Este artigo de Rui Camacho no JN (citado no Fumaças), merece ser transcrito:

“Estamos num país em que o crime (muitas vezes) compensa. É o resultado de a sociedade portuguesa estar a desenvolver uma cultura de transgressão, como já tem sido assinalado, a propósito de temas tão diferentes como a corrupção, a fuga sistemática aos impostos e, até, a condução criminosa.

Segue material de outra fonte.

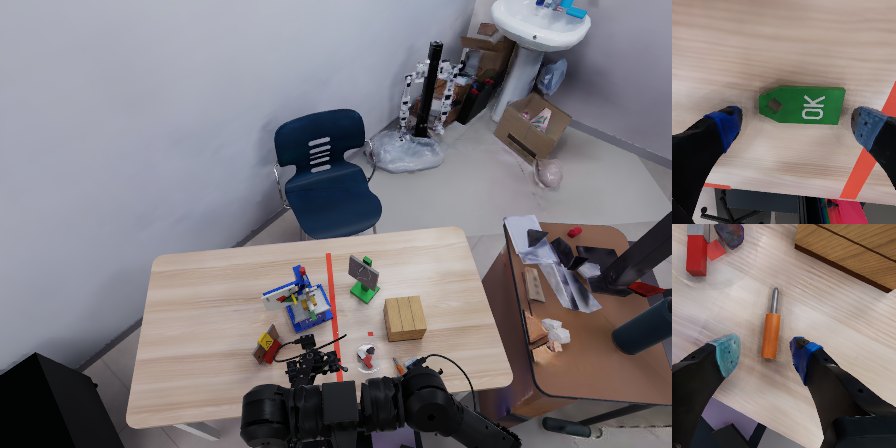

É evidente que, em todos os países, há quem cometa os mesmos delitos mas, nos mais civilizados, guarda-se disso segredo, não só por receio da condenação dos tribunais como, fundamentalmente, da exclusão social. Por cá, os transgressores vangloriam-se dos seus actos nas rodas de amigos e não recebem deles qualquer reprovação, antes palmadas nas costas como prémio à sua valentia e, se conseguirem escapar à justiça, à sua inteligência. Aberração que aflora na grande parte da população há pouco chegada ao consumismo, mas ainda distante do civismo, esse aplauso ao delito e a reverência e simpatia pelos transgressores estão a reflectir-se na esfera da política de uma forma que faz perigar o interesse das populações em geral. Basta reparar-se que todos os candidatos às autárquicas arguidos em mediáticos processos de burla, estão destacadamente à frente nas sondagens às preferências dos eleitores. Dirão que já eram populares e, até serem julgados, se presume estarem inocentes. Poderão estar, de facto, mas, em muitos países, bastariam as suspeitas para estarem de quarentena até cabal esclarecimento…”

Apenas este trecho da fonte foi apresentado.